Techniques to Improve Your Mental Well-Being
6 mins read

Techniques to Improve Your Mental Well-Being

Emotional well-being describes how people think and feel about themselves. It can be improved by reducing stress, fostering positive social connections and caring for physical health.

A few ways to prioritize your mental wellness include: establishing regular exercise routines, eating a balanced diet, getting enough sleep and cultivating supportive relationships.

1. Exercise

Getting regular exercise isn’t just good for your waistline and your joints, it’s also beneficial to your mental health. Studies show that people who regularly exercise have fewer days when they feel bad about themselves and are more resilient to life’s stressors.

When you exercise, your body releases hormones that improve mood and increase energy levels. It also helps you sleep better at night, and can reduce symptoms of depression and anxiety.

The key is to make exercising a part of your routine, so it becomes just as important as eating or sleeping. If you’re not sure where to start, try adding some low-impact exercises like walking or yoga to your daily routine.

If you’re worried that adding another chore to your already busy day won’t be possible, try making it a social event by exercising with friends. This will be more fun and help keep you accountable to your workout plan. Plus, you’ll have someone to talk to about how you’re feeling. This is one of the best ways to relieve stress and can also be a form of meditation.

2. Take a Break

Taking regular breaks, even if they are only five minutes, can help you reduce stress, increase productivity and improve mental health. The best breaks are those that involve movement and a change of scenery, like a short walk, reading a book or talking to a friend.
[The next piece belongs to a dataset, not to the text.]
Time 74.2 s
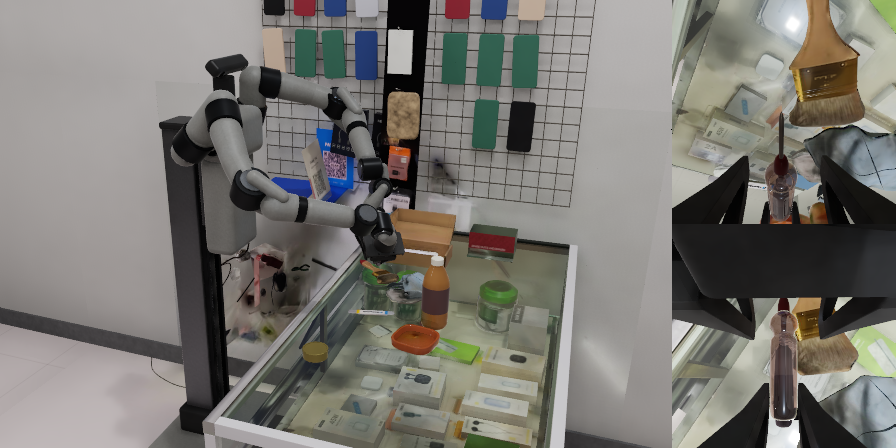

Research has shown that relaxing breaks facilitate recovery by restoring our mental and physical functional systems to their baseline state. These break activities can also deactivate and reactivate the part of the brain associated with our work, making it easier to focus when we return to the task at hand.

Taking breaks is important because it can allow us to discover parts of ourselves that we may not be aware of. For example, if you and your partner are struggling in your relationship and decide to go no-contact, you might find that as the break continues, your needs change. This can be a good opportunity to learn about your own needs and how to communicate them to one another. Additionally, a break might also help you address any underlying mental health conditions that may be contributing to your conflict.

3. Listen to Music

Whether it’s to calm you down or help you focus, music can be an effective tool for coping with anxiety and stress. In fact, it’s been found that the brain can absorb and respond to music by releasing feel-good hormones.

In addition to lowering blood pressure, music can also reduce muscle tension and boost attention span. Using a mix of soothing melodies and calming instruments can create a sense of peaceful calm to help you relax.

Studies have shown that music can improve your performance on cognitive tasks, particularly in older adults. When studying, a study suggests that listening to instrumental tracks may be more beneficial than those with complex lyrics, as they can help reduce distractions and promote concentration.

Additionally, practicing mindful listening enables you to completely immerse yourself in the music and divert your attention from anxious-provoking thoughts. If you want to take it a step further, try learning to play an instrument. Research has shown that musical training can improve your memory, mood and quality of life. In one study, participants who took piano lessons saw improvements in their verbal intelligence scores.

4. Talk to a Friend

Talking is a key aspect of most friendships and is a great way to learn more about your friends. Sharing personal experiences can strengthen your bond with them and also help you to manage any stressors you may be facing.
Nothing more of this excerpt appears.